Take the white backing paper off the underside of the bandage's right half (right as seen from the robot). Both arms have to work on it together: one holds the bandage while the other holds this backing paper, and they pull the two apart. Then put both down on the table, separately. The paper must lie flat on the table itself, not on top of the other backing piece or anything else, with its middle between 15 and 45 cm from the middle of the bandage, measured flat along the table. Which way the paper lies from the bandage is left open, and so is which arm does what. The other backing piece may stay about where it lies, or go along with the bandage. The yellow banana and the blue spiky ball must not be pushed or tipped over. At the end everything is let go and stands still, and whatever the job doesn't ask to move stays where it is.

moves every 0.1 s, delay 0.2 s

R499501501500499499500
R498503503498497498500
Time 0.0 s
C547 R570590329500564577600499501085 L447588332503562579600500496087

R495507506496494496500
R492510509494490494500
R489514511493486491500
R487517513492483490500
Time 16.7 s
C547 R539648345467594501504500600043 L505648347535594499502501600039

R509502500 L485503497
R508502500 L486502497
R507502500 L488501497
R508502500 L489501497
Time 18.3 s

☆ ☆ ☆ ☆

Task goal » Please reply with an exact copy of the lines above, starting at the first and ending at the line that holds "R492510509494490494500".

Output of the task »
Take the white backing paper off the underside of the bandage's right half (right as seen from the robot). Both arms have to work on it together: one holds the bandage while the other holds this backing paper, and they pull the two apart. Then put both down on the table, separately. The paper must lie flat on the table itself, not on top of the other backing piece or anything else, with its middle between 15 and 45 cm from the middle of the bandage, measured flat along the table. Which way the paper lies from the bandage is left open, and so is which arm does what. The other backing piece may stay about where it lies, or go along with the bandage. The yellow banana and the blue spiky ball must not be pushed or tipped over. At the end everything is let go and stands still, and whatever the job doesn't ask to move stays where it is.

moves every 0.1 s, delay 0.2 s

R499501501500499499500
R498503503498497498500
Time 0.0 s
C547 R570590329500564577600499501085 L447588332503562579600500496087

R495507506496494496500
R492510509494490494500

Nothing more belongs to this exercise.